This modest addition to the British school of “kitchen sink” realist film, beyond its specific portraiture of the title character, is a telling study of human nature and life’s disappointments.

Peter Finch plays Johnnie Byrne an ambitious member of the British House of Commons whose has just been returned to his seat in England’s industrial North. Despite an increased majority he has been passed over for a position in the Cabinet. Added to which his wife, Alice (Rosalie Crutchley), has just left him. In order to promote his cause he joins a Leftist splinter group aiming to bring the Prime Minister down.  

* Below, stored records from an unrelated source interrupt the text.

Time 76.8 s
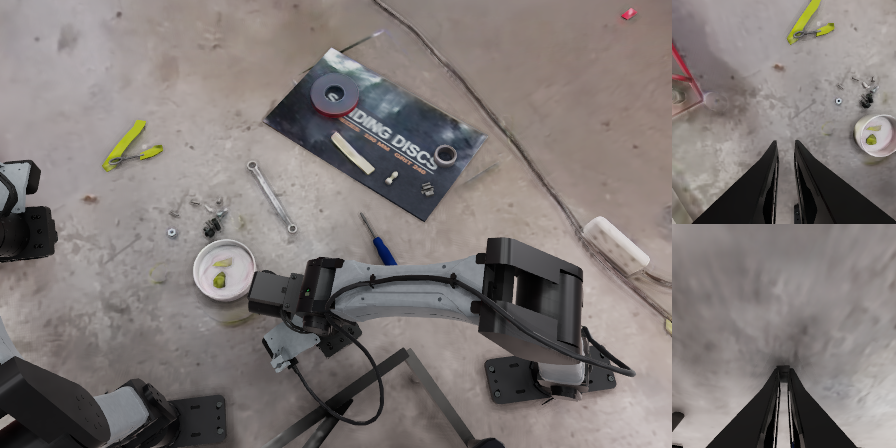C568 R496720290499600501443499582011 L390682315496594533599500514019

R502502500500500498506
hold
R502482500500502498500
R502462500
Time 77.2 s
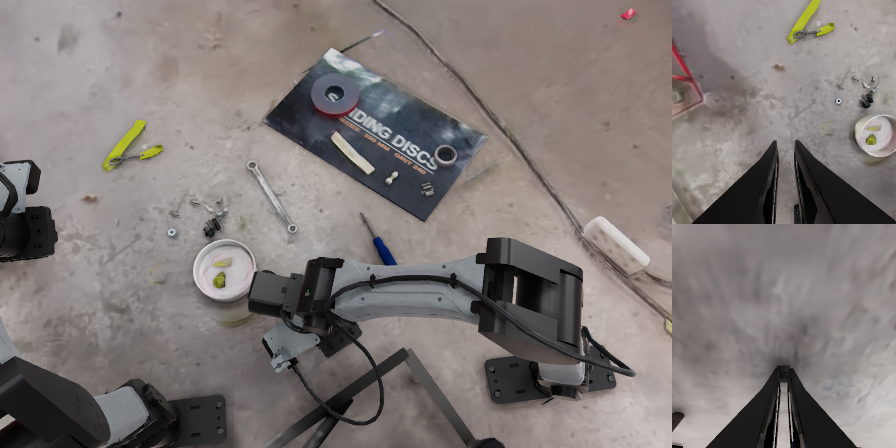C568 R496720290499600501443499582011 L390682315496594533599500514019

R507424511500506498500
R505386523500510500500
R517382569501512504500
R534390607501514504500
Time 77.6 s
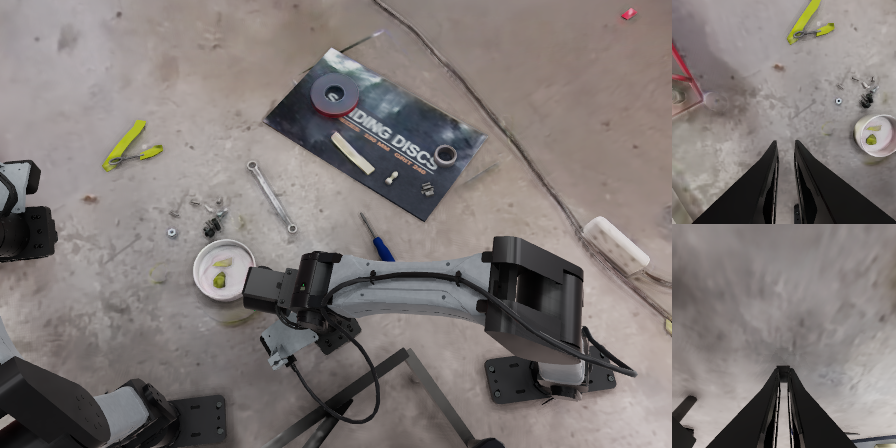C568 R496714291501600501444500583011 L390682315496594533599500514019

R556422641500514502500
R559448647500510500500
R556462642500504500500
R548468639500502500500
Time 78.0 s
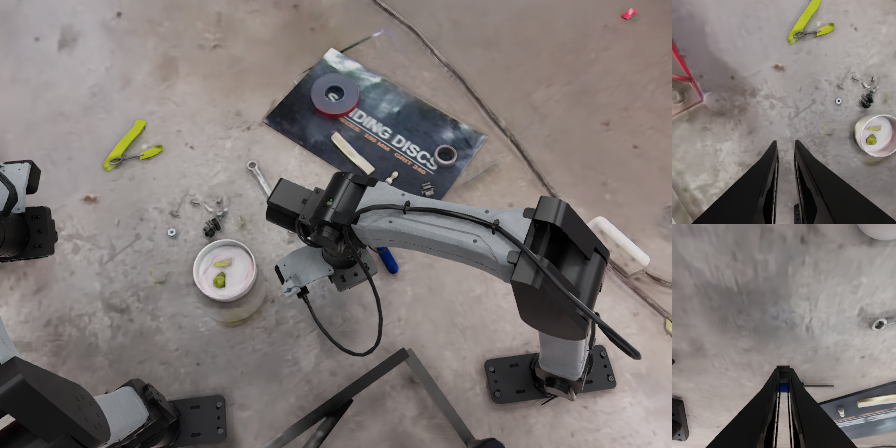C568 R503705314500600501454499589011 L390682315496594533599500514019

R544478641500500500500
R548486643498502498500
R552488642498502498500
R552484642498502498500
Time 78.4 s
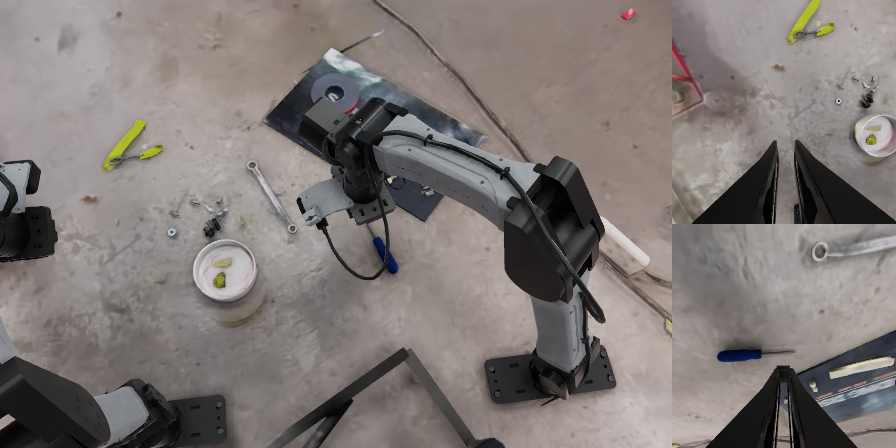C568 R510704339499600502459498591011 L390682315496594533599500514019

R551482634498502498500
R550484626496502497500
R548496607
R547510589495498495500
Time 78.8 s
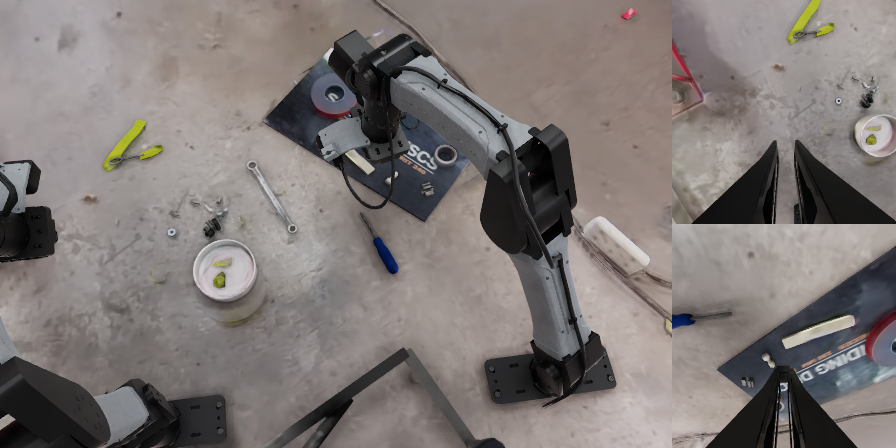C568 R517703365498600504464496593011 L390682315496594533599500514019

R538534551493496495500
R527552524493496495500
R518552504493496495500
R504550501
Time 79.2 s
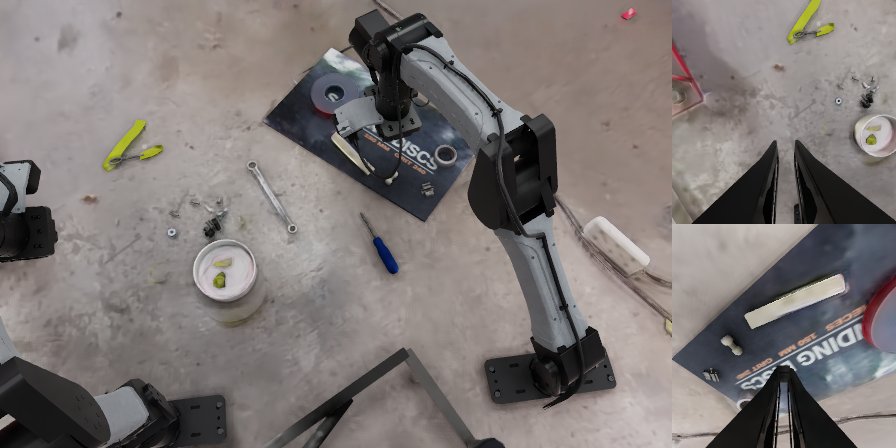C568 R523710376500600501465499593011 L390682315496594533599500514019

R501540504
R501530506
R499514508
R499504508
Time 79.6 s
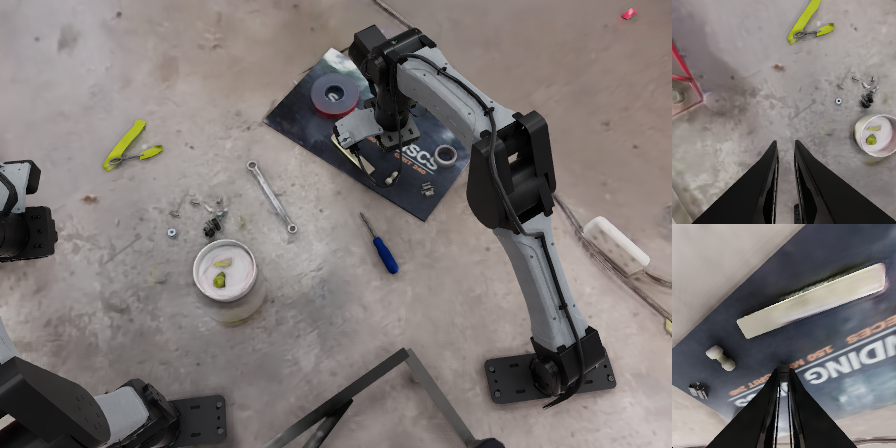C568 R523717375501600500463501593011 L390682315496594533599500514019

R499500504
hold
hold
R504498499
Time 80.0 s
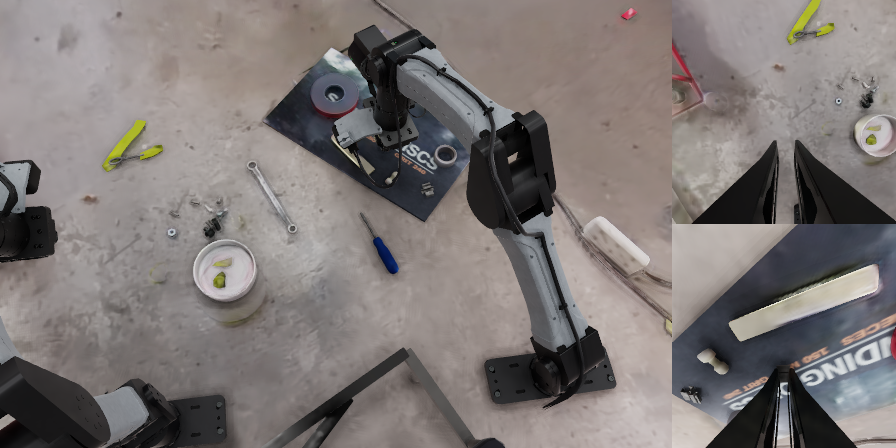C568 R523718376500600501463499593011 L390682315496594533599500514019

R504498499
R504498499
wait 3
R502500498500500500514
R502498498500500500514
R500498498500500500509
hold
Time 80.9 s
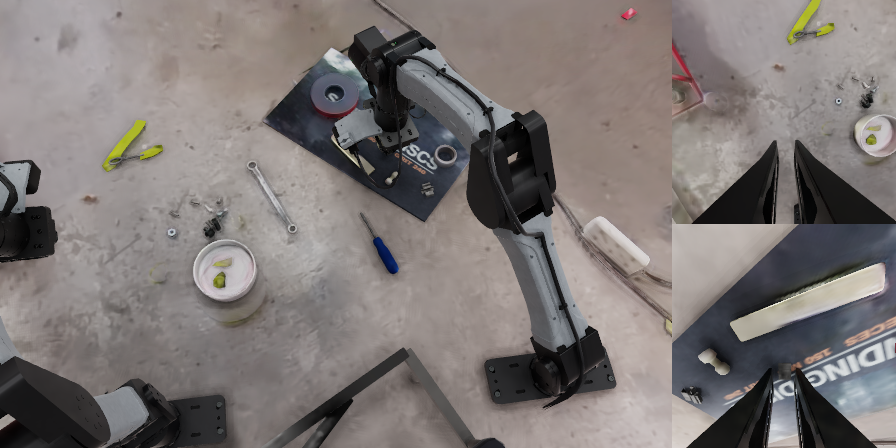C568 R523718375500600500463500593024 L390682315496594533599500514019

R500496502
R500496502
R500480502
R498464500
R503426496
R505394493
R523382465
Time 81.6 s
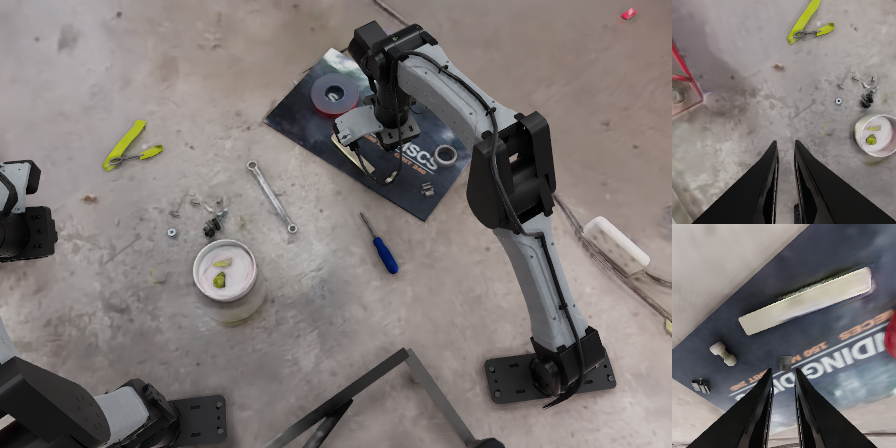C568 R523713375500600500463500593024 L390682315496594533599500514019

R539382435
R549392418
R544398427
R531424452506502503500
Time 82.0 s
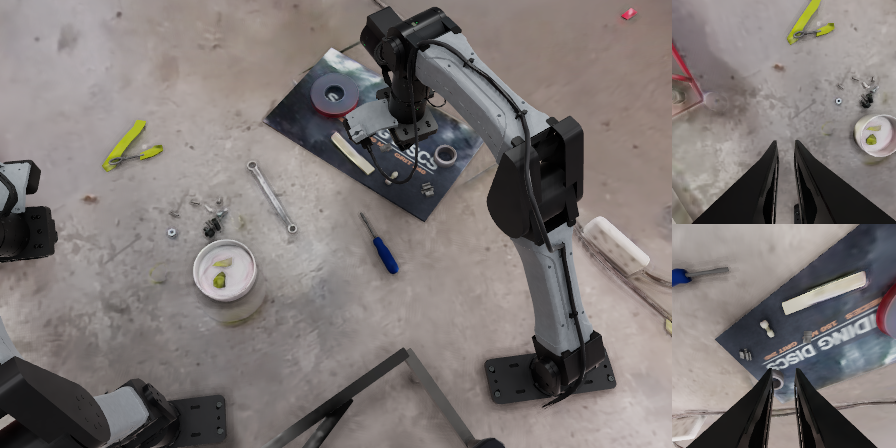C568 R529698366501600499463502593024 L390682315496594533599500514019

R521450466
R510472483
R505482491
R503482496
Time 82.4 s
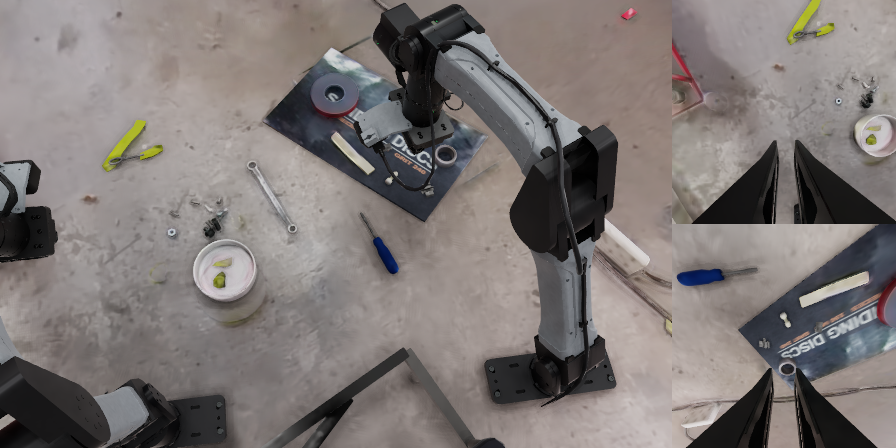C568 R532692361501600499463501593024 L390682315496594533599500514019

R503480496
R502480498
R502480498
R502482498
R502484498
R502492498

Whilst the film economically portrays the back room maneuverings that are commonplace in politics, the real concern of the film articulated by the screenplay by Nicholas Phipps and Mordecai Richler based on a novel by Wilfred Fienburgh is captured by its rueful title.

Much was the case for Laurence Harvey’s Joe Lampton in Room At The Top (1959) Johnnie is driven by a desire for worldly success. He has assiduously shed his working-class persona and groomed himself for a career in politics.  As the film tells us, probably a little too much, at forty-two he is beginning to despair of succeeding. His ambition has caused his marriage to break down and he is feeling sorry for himself.  So is his attractive neighbour (Billie Whitelaw) who offers him some maternal  solace.  Although he dumps her for an attractive young model, Pauline (Mary Peach), he’s not above getting her hopes up when it suits him, firstly when the latter rejects him then when Alice returns.

The film’s title alludes not to the fact that Johnnie is unloved but rather that his chronic self-interestedness precludes him experiencing love. Not only does he use Mary and Alice as the mood takes him but we know that eventually he will do the same to Pauline.

With some nice location photography in Westminster lending an air of authenticity to proceedings and solid performances all round including supports by Stanley Holloway, Geoffrey Keen and Donald Pleasence amongst others, including Dennis Price as a gay photographer, No Love for Johnnie is a satisfyingly well-crafted and insightful film.